The Cheerios cereal and Yoplait yoghurt owner yesterday (19 December) reported higher first-half sales and profits but said sales from its domestic Big G cereals and Yoplait yoghurt divisions fell.

Barclays Capital analyst Andrew Lazar described the performance from the two businesses as "weak". Alexia Howard at Sanford Bernstein, meanwhile, said the results were "sluggish".

Speaking to analysts after the first-half figures were published, Ian Friendly, COO of General Mills' US retail business, was optimistic about the outlook for the company's domestic cereal arm despite the fall in sales over the last six months.

"Now I'm sure you noticed that our first half cereal net sales and market share were below year-ago levels. Other players in the category had more merchandising activity in the first half of the year," Friendly told analysts. "We've got more merchandising planned for the second half, including introductory support for our new items. With a great lineup of new products and strong levels of marketing support behind new and established brands, we remain very excited about our US cereal business, and we expect sales growth for Big G in the second half of this year."

The US yoghurt sector has seen rapid growth in recent years, driven by the booming Greek yoghurt segment. However, analysts have expressed concern over the distribution General Mills has secured for its yoghurt products and the company remains far behind rivals Danone and category leader Chobani.

General Mills has launched a range of products and invested more in marketing its yoghurt.
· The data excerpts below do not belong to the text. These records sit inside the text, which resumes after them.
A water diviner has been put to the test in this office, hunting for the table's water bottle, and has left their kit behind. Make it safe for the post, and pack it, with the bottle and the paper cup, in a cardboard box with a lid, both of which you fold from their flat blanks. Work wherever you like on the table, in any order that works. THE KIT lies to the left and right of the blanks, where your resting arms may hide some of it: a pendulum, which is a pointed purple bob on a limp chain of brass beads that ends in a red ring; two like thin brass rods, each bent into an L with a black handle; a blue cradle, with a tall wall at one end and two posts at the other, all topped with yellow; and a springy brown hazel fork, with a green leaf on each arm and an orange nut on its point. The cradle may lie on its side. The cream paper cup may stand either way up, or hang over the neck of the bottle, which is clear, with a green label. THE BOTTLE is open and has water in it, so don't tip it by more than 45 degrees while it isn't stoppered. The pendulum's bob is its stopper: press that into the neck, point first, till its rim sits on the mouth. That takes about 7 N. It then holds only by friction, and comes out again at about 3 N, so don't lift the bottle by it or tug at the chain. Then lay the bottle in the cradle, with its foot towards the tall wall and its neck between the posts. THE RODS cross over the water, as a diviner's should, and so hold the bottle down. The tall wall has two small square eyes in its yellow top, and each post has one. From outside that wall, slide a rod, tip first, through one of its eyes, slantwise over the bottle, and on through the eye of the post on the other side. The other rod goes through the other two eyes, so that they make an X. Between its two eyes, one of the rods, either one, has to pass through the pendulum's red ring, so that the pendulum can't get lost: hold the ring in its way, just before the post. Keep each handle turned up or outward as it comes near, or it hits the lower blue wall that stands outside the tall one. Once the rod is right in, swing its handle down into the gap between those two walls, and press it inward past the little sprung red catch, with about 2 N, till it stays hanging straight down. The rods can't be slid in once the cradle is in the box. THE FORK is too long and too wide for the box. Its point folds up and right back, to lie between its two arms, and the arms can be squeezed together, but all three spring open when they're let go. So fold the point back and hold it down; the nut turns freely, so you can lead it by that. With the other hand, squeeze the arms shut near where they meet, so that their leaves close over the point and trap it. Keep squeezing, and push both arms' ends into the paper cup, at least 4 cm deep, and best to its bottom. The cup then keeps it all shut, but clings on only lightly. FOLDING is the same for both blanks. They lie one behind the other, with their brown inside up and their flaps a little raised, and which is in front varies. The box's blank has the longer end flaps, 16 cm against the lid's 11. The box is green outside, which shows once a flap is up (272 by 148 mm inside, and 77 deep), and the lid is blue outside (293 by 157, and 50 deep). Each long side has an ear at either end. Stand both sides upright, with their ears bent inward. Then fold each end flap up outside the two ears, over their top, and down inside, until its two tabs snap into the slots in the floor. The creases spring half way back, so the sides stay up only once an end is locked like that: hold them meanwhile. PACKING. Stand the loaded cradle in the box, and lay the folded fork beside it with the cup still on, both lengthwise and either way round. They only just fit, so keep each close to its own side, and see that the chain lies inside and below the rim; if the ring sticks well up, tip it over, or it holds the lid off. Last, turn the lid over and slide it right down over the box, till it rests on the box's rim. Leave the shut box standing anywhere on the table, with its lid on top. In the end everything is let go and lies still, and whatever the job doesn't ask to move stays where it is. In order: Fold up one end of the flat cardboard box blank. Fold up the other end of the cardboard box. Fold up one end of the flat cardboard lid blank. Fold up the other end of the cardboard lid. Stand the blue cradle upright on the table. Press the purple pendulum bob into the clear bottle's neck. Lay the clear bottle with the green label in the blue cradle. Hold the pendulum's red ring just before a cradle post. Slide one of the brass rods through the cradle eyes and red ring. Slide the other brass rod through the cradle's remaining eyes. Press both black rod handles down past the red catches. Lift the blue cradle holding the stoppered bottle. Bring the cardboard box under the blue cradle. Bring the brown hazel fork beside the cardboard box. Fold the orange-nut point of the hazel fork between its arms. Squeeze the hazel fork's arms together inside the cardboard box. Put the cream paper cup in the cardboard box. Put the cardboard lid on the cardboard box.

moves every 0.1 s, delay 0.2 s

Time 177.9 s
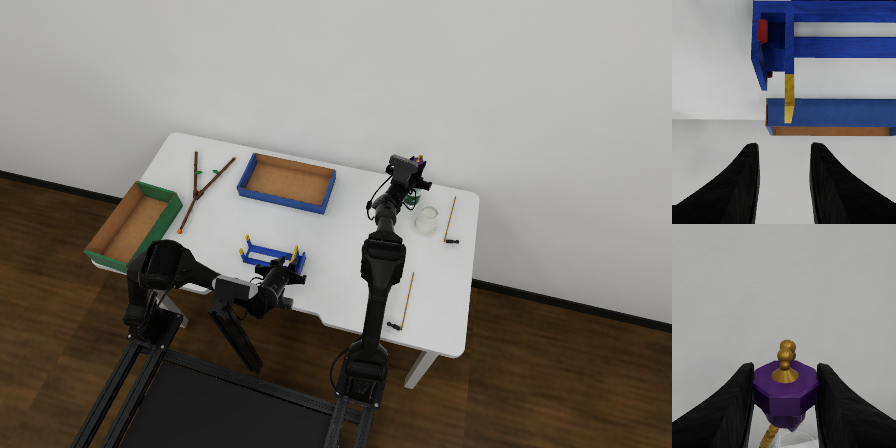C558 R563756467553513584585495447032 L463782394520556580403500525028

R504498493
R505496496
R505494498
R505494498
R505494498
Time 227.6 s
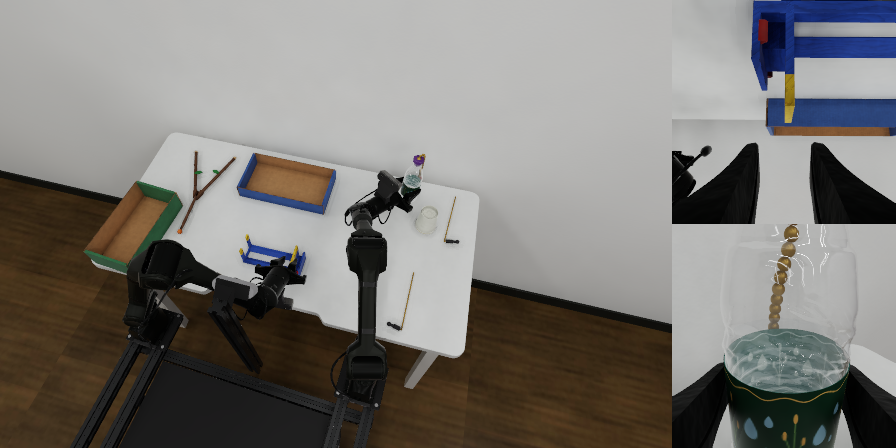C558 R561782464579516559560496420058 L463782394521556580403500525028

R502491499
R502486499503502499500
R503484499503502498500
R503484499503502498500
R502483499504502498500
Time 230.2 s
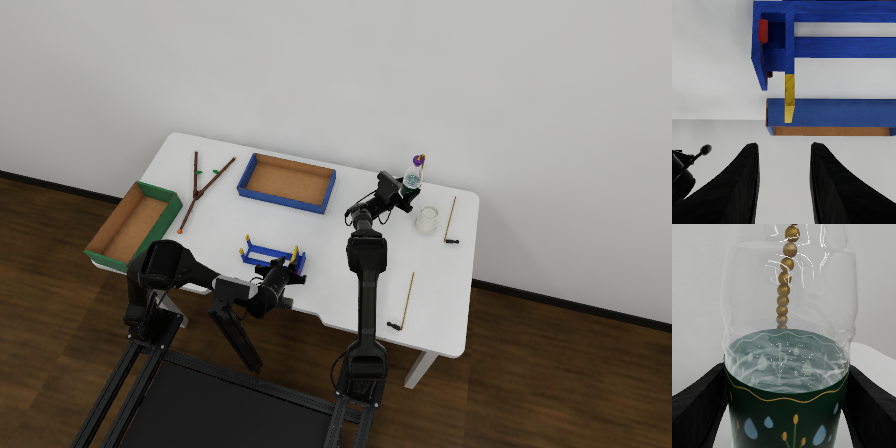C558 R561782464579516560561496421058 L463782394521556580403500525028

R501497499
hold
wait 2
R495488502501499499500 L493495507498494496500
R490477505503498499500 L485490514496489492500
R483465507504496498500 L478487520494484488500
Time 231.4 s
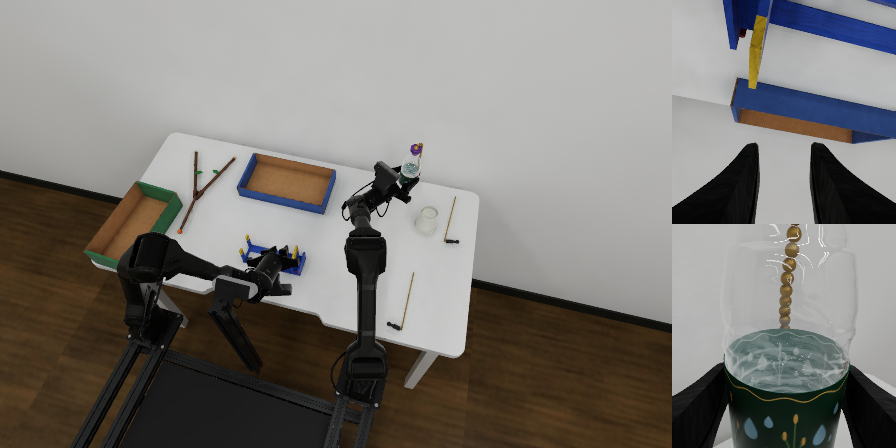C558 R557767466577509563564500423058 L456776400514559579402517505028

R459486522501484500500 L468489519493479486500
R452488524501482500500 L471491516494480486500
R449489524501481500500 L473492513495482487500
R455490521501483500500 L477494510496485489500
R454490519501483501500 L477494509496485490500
Friendly insisted General Mills had seen "signs of stabilisation" for its core Yoplait business and was increasing its share of the buoyant Greek segment.

General Mills is set to launch more Yoplait yoghurt products and invest more behind a second brand, Liberté, including the roll out of a Greek line.

"We expect to see increasing momentum across our US yogurt business in the second half of this year," Friendly said. "It's a very volatile category. I think the jury is out. We'll have to look in May to see if for the year, how it all nets out. I would expect that every period in the back half gets better. As I shared in my remarks, our Greek business seems to be really gaining nice traction, and our core business is stabilizing well. So I'm guardedly optimistic around our share in the back half. But I think we're still kind of progressing from what had been a more challenging place."

In a note to investors, Howard said General Mills, which upped its target for annual adjusted earnings per share, was "hitting its bottom-line financial guidance solidly".

However, she added: "Organic sales growth remains sluggish, mainly due to competitive dynamics in US cereals and yogurt. Since these are the two largest categories in the US, it will be important for the company to stabilise and begin to reverse these trends early in 2013 without triggering further price actions by competitors. If innovation is successfully adopted by consumers, this may be feasible as trends are improving sequentially in yogurt, but we see more risk here than for other companies that are facing less intense competitive pressures."